A DESERTED PLACE

Grace Church

“Father Jack”, as he is affectionately known, has served the parishioners of Grace Episcopal Church as their rector since 2004.

God worked hard for six days creating the heavens and the earth and on the seventh day God rested, the Sabbath, the time to rest.

 

And on the eighth day God got up and got involved in the world.

 

Not every day is like every other.

Not every place should be treated like every other place.

 

There is a time to rest, there are places that are set apart not to be filled up with frenetic activity and entertainment.

 

This is part of the warp and woof of creation and humanity.

 

Times and places set apart, times and places that are deserted and empty. We rest, we empty out the calendar of busy things, we stay in the Sabbath place deserted of ambition, anxiety and productivity.

 

When we ignore this part of existence we ultimately pay a high price.

 

Jesus took his disciples to a deserted place.

 

It didn’t last long, they were at work again soon serving, feeding and healing.

 

But this is an important pattern to notice and to follow.

 

Christians have always set apart time for this, time for daily contemplation and devotion, time for the weekly Sabbath rest, a whole day, periods of retreat away from work and entertainment to be still and silent.

 

Those are the traditional ways that Christians have observed the setting apart of time as holy.

 

The result of this setting time apart is always the same, it is much more than just being rested and relaxed, it results in vocation, calling to serve, to be involved in the world, feeding and healing.

 

Contemplation and action, action and contemplation they both lead to the other.

 

It is in times of devotion, contemplation and silence that we see the pain in the world and are drawn to meet God there.

 

It is in being involved in the world, in connecting with the pain in the world, that we are driven to be in deserted places, to silence and rest and contemplation of the holy mysteries of God.

 

When we do not take part in this holy dynamo of contemplation and action we no longer see the world as it really is, we no longer truly live, we lose perspective, our time, our attention is consumed in the trivial and the shallow and the destructive.
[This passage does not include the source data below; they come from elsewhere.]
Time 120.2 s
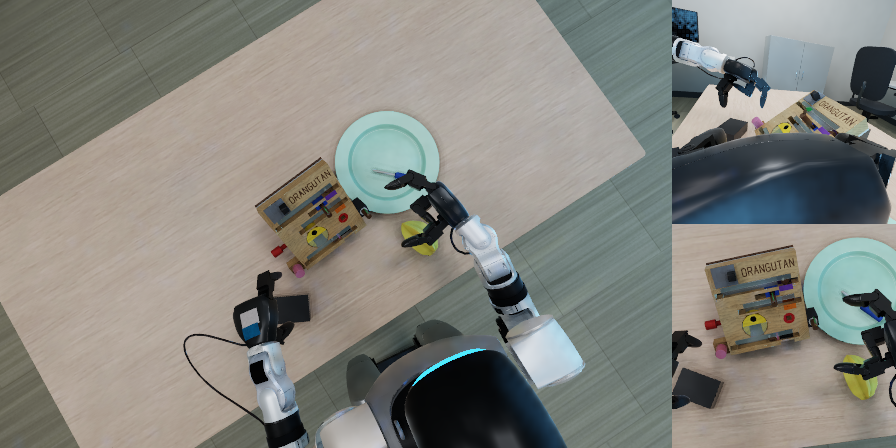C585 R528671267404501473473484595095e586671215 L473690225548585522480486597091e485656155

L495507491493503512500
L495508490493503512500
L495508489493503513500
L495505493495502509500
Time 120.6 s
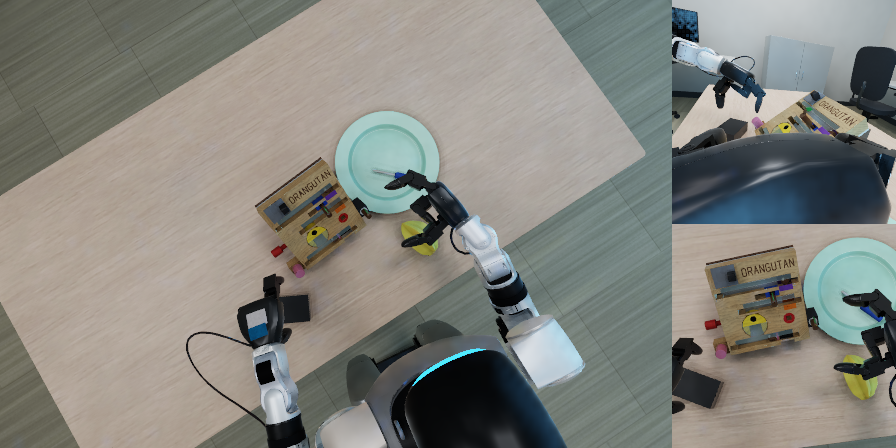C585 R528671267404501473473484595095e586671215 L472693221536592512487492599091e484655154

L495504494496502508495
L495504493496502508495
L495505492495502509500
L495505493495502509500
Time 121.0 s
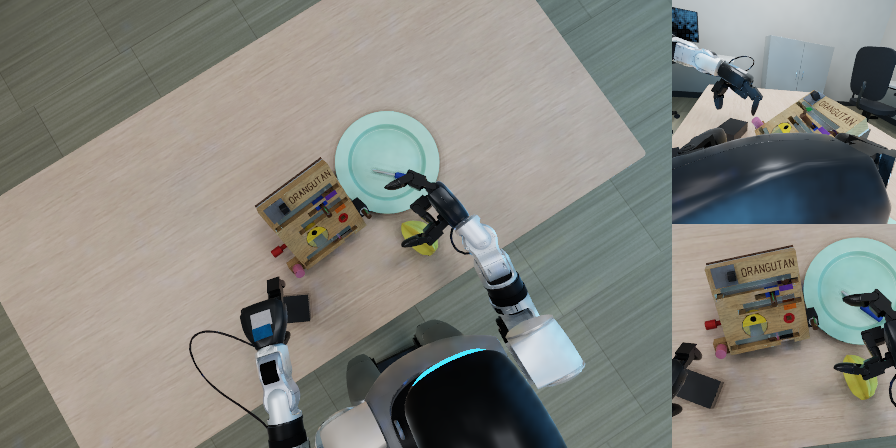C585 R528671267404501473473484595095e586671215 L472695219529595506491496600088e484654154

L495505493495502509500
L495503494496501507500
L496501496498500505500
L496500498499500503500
Illusions distort how we see and live.

 

Setting time apart and serving the pain in the world, we can not afford to ignore this, this is where we meet God. Be suspicious of any piety or devotion that only leads to comfort and complacency, true piety and devotion disrupts the patterns of our lives, it rearranges how we see time itself, and it always drives us into the pain in the world and out of our own self occupations.

 

The Gospel lesson today is not some sweet lesson to put up on the shelf and forget about.
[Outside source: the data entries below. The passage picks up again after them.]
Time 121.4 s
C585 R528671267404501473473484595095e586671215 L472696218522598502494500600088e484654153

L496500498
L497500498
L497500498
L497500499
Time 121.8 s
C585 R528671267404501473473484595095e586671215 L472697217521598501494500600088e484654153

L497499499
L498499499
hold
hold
It is the road out of hell and damnation and into salvation and eternity.

 

Meeting God rearranges things, it changes how we see and use time, and when time becomes something different, more than billable hours and consumer activity, when time becomes something that is holy, then we see the world rightly as the place where God is encountered and served and loved, and that changes all of our relationships.

 

Come away to a deserted place and rest.

When we get there we will see the gaping wound in the world and we will see God healing and feeding and serving, sanctifying the very bones of humanity and the very dust we walk upon.

 

Follow Jesus to this place and learn to be alive.